NASA’s Goddard Space Flight Center and Japan’s Aerospace Exploration Agency announced on 25 March 2026 that the Resolve spectrometer aboard the X‑ray Imaging and Spectroscopy Mission (XRISM) has directly measured the velocity of super‑heated gas flowing from the core of the nearby starburst galaxy M82. The international team, led by astrophysicist Erin Boettcher of the University of Maryland and Goddard, used XRISM data to determine that the hot wind moves at more than two million miles per hour, confirming a key prediction of starburst‑galaxy theory. The measurement was published in Nature the same day, marking the first time an X‑ray mission has provided the required velocity precision for such a study. M82, located roughly twelve million light‑years away in Ursa Major, has long been a laboratory for investigating galaxy‑scale outflows that extend up to forty thousand light‑years from its nucleus.

The Resolve instrument captured high‑resolution X‑ray spectra of iron emission lines from the galaxy’s central region, allowing the team to assess both temperature and bulk motion through Doppler broadening. Analysis of the line profiles indicated a plasma temperature of about forty‑five million degrees Fahrenheit (twenty‑five million degrees Celsius) and a bulk speed of roughly three million kilometres per hour, slightly faster than most theoretical models anticipate. The hot wind’s kinetic energy appears sufficient to drive the well‑studied cool wind without invoking additional pressure from cosmic rays, although the latter may still contribute.
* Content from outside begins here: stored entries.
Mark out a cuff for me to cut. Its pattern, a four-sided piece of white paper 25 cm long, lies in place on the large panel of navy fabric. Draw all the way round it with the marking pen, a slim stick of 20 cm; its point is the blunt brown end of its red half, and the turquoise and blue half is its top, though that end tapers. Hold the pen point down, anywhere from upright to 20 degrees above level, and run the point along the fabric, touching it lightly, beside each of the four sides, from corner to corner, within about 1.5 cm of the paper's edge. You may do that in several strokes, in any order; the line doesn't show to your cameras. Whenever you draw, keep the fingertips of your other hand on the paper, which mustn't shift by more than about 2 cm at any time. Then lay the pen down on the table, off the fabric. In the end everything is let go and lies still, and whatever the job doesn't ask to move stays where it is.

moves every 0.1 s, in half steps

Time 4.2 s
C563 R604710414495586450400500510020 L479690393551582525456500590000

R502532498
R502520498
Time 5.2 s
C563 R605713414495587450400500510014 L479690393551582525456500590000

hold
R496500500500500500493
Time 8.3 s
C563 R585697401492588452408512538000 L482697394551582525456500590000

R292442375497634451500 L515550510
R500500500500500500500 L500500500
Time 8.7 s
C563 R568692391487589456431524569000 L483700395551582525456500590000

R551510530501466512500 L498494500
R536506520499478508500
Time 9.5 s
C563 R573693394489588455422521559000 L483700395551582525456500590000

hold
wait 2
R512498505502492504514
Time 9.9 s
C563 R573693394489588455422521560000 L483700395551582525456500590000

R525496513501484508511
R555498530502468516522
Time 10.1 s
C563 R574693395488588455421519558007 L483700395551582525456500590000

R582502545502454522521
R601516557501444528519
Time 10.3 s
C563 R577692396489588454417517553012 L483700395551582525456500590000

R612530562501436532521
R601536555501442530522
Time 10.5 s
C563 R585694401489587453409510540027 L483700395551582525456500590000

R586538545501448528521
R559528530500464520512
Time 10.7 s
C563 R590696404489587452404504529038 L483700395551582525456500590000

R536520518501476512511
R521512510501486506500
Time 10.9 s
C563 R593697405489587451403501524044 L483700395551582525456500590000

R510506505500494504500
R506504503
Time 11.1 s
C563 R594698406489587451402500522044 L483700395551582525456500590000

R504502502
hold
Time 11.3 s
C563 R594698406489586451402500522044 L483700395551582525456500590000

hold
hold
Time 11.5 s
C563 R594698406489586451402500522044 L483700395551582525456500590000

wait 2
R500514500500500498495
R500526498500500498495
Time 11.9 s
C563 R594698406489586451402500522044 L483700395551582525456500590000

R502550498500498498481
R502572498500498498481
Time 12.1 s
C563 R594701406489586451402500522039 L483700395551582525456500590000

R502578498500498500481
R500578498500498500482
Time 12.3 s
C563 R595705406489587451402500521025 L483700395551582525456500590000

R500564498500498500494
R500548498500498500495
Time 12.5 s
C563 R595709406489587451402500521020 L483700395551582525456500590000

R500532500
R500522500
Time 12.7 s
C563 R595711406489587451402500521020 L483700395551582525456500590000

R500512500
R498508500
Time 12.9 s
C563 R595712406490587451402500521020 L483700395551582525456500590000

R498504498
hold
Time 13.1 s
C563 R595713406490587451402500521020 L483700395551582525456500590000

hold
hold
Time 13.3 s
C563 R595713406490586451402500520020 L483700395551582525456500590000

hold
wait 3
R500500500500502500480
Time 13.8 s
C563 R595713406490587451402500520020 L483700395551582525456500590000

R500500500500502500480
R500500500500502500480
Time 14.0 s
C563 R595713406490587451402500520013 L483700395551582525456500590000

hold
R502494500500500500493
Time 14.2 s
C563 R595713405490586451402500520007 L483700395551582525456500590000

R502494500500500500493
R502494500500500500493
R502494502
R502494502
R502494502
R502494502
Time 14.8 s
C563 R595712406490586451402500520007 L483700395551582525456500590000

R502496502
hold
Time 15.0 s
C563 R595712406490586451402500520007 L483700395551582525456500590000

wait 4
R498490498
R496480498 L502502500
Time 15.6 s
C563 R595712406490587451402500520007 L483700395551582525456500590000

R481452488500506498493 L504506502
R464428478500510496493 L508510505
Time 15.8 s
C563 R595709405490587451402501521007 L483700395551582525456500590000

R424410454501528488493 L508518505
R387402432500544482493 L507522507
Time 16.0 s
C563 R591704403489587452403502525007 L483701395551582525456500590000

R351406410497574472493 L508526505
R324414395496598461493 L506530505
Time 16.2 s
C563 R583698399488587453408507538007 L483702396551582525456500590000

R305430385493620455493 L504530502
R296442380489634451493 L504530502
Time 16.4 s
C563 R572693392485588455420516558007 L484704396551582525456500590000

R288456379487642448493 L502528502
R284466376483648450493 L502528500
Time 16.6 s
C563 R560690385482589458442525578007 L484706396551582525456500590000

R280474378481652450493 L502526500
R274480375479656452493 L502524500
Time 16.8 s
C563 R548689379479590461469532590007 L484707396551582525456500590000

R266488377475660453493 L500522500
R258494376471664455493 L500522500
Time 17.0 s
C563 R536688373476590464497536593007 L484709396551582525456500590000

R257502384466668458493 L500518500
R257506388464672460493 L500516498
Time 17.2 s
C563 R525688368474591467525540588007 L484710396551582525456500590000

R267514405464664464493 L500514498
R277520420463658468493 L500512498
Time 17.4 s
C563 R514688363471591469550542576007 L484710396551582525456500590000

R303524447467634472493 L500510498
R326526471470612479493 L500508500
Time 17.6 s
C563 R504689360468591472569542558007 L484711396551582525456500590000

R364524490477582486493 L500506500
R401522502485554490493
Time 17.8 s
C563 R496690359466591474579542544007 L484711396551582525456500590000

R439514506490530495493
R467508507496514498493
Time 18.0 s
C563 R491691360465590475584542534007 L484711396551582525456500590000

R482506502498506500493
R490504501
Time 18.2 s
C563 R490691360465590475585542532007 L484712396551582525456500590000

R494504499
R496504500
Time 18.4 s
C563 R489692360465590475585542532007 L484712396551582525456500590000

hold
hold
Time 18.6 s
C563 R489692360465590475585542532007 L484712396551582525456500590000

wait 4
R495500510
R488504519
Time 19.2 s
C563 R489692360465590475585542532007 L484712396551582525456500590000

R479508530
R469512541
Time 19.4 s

Calculations based on the measured flow suggest the core expels enough material each year to form four to seven solar‑mass stars, raising questions about the fate of the excess mass. XRISM’s Resolve spectrometer was co‑developed by NASA and JAXA, with contributions from the European Space Agency, and the observation complemented archival data from Chandra, Hubble, Spitzer and the James Webb Space Telescope.

The result provides the first empirical test of starburst‑galaxy wind models first formulated in the 1980s, offering a benchmark for simulations of feedback processes that regulate galaxy evolution. By confirming that shock heating from intense star formation can launch a wind powerful enough to shape a galaxy’s interstellar medium, the finding refines expectations for future high‑resolution X‑ray missions. XRISM’s success underscores the value of international collaboration in delivering instruments capable of probing extreme astrophysical environments and informs the design of next‑generation observatories aimed at mapping energetic outflows across the cosmos.